Nous n'avons pas tous la chance d'être né au "bon endroit" et nous le comprenons superbement dans ce roman fort et d'une réalité effroyable.
Un texte saisissant, très bien écrit, intelligent et humain.
A lire de cette rentrée littéraire, c'est certain.
https://leslecturesdeclaudia.blogspot.com/2020/10/la-dou-je-viens-disparu.html
Habituellement, je développe toujours un peu le même schéma plutôt classique lorsque je rédige une chronique. Après une petite phrase d'accroche, j'essaye de résumer très brièvement l'intrigue et puis j'expose mon point de vue personnel sur le roman. Je vais avoir un peu de mal à garder ce schéma ici pour la simple et bonne raison que cela bloque dès le résumé.

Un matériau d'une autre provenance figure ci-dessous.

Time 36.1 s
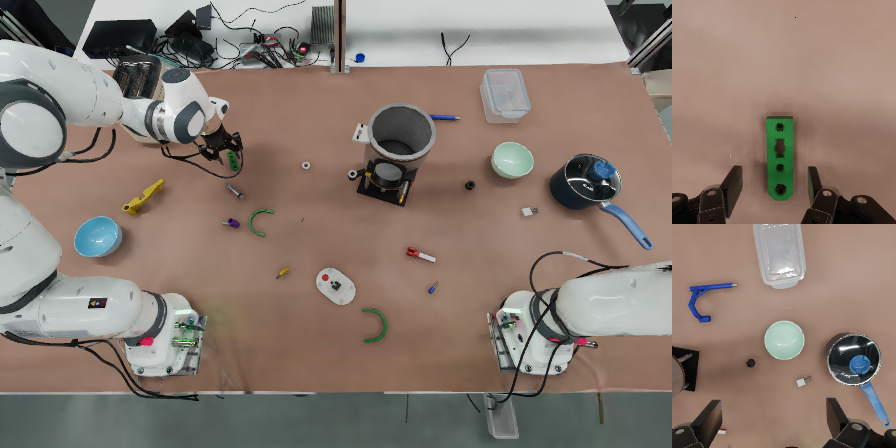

Il est très difficile de résumer ce livre puisque je l'ai trouvé assez étrange dans sa construction. C'est un roman choral, l'auteur vient donc multiplier les points de vue. On identifie bien dès le début les thèmes développés par l'auteur dans le récit. On parle immigration, déracinement, exil, engagement politique... Par contre, ça part un peu dans tous les sens. Le roman est très foisonnant, c'est une succession d’instantané et il faut avouer que j'ai parfois eu un peu de mal à recoller les morceaux. L'auteur alimente régulièrement le lecteur avec des nouveaux protagonistes qui parfois apparaissent assez furtivement , j'ai eu l'impression qu'il me manquait des éléments que cela soit des données d'entrée ou des informations sur le devenir des personnages. Cet aspect assez décousu ne m'a pas aidé à m’immerger dans le récit.

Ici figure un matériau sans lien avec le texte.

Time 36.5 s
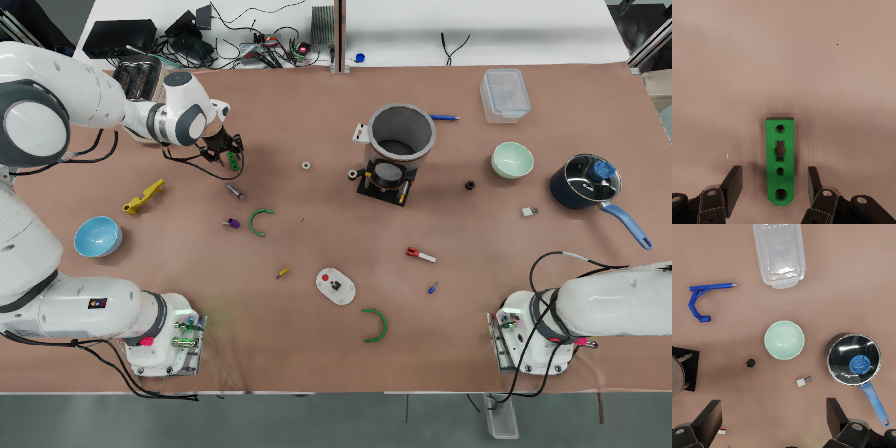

Bien que la lecture se fasse sur un rythme un peu erratique, il faut reconnaitre qu'il y a de réelles qualités littéraires à ce récit et j'ai pris un vrai plaisir à lire ce roman. Tout d'abord, le style d'écriture est très agréable et il y a une vraie voix, singulière, engagée et cela se ressent lors de la lecture. Les thèmes traités sont difficiles, clivants, l'auteur arrive à le montrer en multipliant les points de vue et en prenant parfois la bonne hauteur. Il y a une vraie justesse dans le choix des mots et dans la manière générale de traiter ce sujet.
Mon avis est donc plutôt positif. C'est un roman fort, c'est riche en émotion, c'est engagé pour autant, et vous l'avez compris à la lecture de cette chronique, il m'a manqué ce fil rouge. Disons que l'on est pas obligé de faire toujours des histoires linéaires (et heureusement), mais là je n'ai clairement pas pu m'immerger dans une histoire, m'attacher à des personnages, ce qui ne m'a toutefois pas empêché de ressentir différentes émotions tout au long de la lecture, de m'interroger sur certaines situations...

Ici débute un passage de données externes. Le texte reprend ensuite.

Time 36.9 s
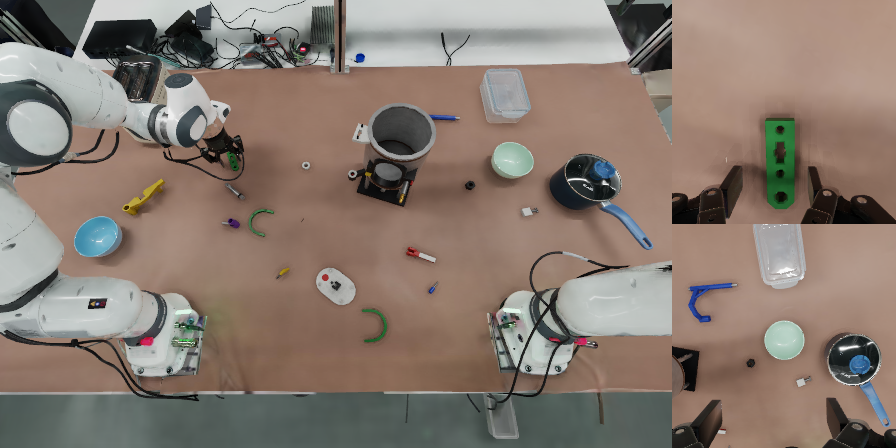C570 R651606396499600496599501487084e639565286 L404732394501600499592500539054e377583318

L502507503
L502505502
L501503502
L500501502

En conclusion, un bon roman de cette rentrée littéraire qui évoque un thème fort de l'actualité de manière tout à fait réaliste. Ce thème est traité avec justesse et certains passages marqueront le lecteur, je n'en doute pas. Dommage qu'il manque parfois un peu de liant à tout ça, la multiplicité de personnages, pas tous traités de manière égale, vient un peu nuire à l'immersion dans le récit et force est de constater que ça part un peu dans tous les sens. Ça ne dérangera pas tous les lecteurs et en tout état de cause cela reste un livre très intéressant que je recommande.